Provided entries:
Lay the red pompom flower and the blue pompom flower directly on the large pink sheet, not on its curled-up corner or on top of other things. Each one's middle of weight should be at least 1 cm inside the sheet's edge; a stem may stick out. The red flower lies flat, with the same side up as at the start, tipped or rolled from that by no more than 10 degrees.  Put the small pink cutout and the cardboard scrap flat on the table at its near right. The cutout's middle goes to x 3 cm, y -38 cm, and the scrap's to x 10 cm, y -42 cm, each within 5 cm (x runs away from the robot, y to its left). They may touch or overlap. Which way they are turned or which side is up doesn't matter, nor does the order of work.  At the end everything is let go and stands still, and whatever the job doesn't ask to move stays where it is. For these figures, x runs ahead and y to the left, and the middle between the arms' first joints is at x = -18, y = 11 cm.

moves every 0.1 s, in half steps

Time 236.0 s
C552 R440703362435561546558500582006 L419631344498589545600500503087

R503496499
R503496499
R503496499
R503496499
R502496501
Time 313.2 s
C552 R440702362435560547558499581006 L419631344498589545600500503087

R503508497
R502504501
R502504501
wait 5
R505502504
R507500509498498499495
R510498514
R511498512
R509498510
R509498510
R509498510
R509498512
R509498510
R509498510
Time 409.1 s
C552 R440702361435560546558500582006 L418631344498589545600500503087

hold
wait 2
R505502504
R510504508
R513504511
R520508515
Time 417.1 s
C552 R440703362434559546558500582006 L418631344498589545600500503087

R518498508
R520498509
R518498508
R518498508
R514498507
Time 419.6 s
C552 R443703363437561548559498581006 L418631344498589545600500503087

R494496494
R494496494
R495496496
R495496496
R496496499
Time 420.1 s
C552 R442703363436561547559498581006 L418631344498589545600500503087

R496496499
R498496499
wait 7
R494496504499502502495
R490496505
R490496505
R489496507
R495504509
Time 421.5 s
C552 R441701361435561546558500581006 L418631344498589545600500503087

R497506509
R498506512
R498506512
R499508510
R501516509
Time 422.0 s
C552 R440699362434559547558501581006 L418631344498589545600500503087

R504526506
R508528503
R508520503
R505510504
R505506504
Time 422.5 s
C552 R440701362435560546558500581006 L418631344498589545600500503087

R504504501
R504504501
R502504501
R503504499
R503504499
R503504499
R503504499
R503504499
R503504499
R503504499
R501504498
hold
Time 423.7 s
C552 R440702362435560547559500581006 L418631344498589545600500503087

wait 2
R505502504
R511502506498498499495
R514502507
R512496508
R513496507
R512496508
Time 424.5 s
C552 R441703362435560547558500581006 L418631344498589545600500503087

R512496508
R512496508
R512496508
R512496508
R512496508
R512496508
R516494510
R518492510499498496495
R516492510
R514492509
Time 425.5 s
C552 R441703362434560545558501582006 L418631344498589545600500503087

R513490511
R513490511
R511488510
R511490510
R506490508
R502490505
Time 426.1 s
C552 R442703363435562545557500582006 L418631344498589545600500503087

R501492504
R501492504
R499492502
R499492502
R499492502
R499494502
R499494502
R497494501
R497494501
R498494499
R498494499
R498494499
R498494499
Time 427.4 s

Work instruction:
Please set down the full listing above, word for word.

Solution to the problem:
Lay the red pompom flower and the blue pompom flower directly on the large pink sheet, not on its curled-up corner or on top of other things. Each one's middle of weight should be at least 1 cm inside the sheet's edge; a stem may stick out. The red flower lies flat, with the same side up as at the start, tipped or rolled from that by no more than 10 degrees.  Put the small pink cutout and the cardboard scrap flat on the table at its near right. The cutout's middle goes to x 3 cm, y -38 cm, and the scrap's to x 10 cm, y -42 cm, each within 5 cm (x runs away from the robot, y to its left). They may touch or overlap. Which way they are turned or which side is up doesn't matter, nor does the order of work.  At the end everything is let go and stands still, and whatever the job doesn't ask to move stays where it is. For these figures, x runs ahead and y to the left, and the middle between the arms' first joints is at x = -18, y = 11 cm.

moves every 0.1 s, in half steps

Time 236.0 s
C552 R440703362435561546558500582006 L419631344498589545600500503087

R503496499
R503496499
R503496499
R503496499
R502496501
Time 313.2 s
C552 R440702362435560547558499581006 L419631344498589545600500503087

R503508497
R502504501
R502504501
wait 5
R505502504
R507500509498498499495
R510498514
R511498512
R509498510
R509498510
R509498510
R509498512
R509498510
R509498510
Time 409.1 s
C552 R440702361435560546558500582006 L418631344498589545600500503087

hold
wait 2
R505502504
R510504508
R513504511
R520508515
Time 417.1 s
C552 R440703362434559546558500582006 L418631344498589545600500503087

R518498508
R520498509
R518498508
R518498508
R514498507
Time 419.6 s
C552 R443703363437561548559498581006 L418631344498589545600500503087

R494496494
R494496494
R495496496
R495496496
R496496499
Time 420.1 s
C552 R442703363436561547559498581006 L418631344498589545600500503087

R496496499
R498496499
wait 7
R494496504499502502495
R490496505
R490496505
R489496507
R495504509
Time 421.5 s
C552 R441701361435561546558500581006 L418631344498589545600500503087

R497506509
R498506512
R498506512
R499508510
R501516509
Time 422.0 s
C552 R440699362434559547558501581006 L418631344498589545600500503087

R504526506
R508528503
R508520503
R505510504
R505506504
Time 422.5 s
C552 R440701362435560546558500581006 L418631344498589545600500503087

R504504501
R504504501
R502504501
R503504499
R503504499
R503504499
R503504499
R503504499
R503504499
R503504499
R501504498
hold
Time 423.7 s
C552 R440702362435560547559500581006 L418631344498589545600500503087

wait 2
R505502504
R511502506498498499495
R514502507
R512496508
R513496507
R512496508
Time 424.5 s
C552 R441703362435560547558500581006 L418631344498589545600500503087

R512496508
R512496508
R512496508
R512496508
R512496508
R512496508
R516494510
R518492510499498496495
R516492510
R514492509
Time 425.5 s
C552 R441703362434560545558501582006 L418631344498589545600500503087

R513490511
R513490511
R511488510
R511490510
R506490508
R502490505
Time 426.1 s
C552 R442703363435562545557500582006 L418631344498589545600500503087

R501492504
R501492504
R499492502
R499492502
R499492502
R499494502
R499494502
R497494501
R497494501
R498494499
R498494499
R498494499
R498494499
Time 427.4 s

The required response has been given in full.